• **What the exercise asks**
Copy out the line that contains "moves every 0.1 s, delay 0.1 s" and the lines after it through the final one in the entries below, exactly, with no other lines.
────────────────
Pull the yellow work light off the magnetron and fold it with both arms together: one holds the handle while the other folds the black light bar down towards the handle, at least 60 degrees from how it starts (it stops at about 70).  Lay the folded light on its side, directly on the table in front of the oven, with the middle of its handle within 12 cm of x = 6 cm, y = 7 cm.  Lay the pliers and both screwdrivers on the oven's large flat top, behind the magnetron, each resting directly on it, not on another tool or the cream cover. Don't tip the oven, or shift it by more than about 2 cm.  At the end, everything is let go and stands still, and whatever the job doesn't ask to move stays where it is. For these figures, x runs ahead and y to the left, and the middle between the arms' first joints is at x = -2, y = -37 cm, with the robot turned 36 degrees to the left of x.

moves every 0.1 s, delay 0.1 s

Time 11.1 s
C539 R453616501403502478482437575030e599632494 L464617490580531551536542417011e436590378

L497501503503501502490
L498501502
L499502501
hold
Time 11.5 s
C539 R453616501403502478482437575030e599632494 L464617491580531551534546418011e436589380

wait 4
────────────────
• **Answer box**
moves every 0.1 s, delay 0.1 s

Time 11.1 s
C539 R453616501403502478482437575030e599632494 L464617490580531551536542417011e436590378

L497501503503501502490
L498501502
L499502501
hold
Time 11.5 s
C539 R453616501403502478482437575030e599632494 L464617491580531551534546418011e436589380

wait 4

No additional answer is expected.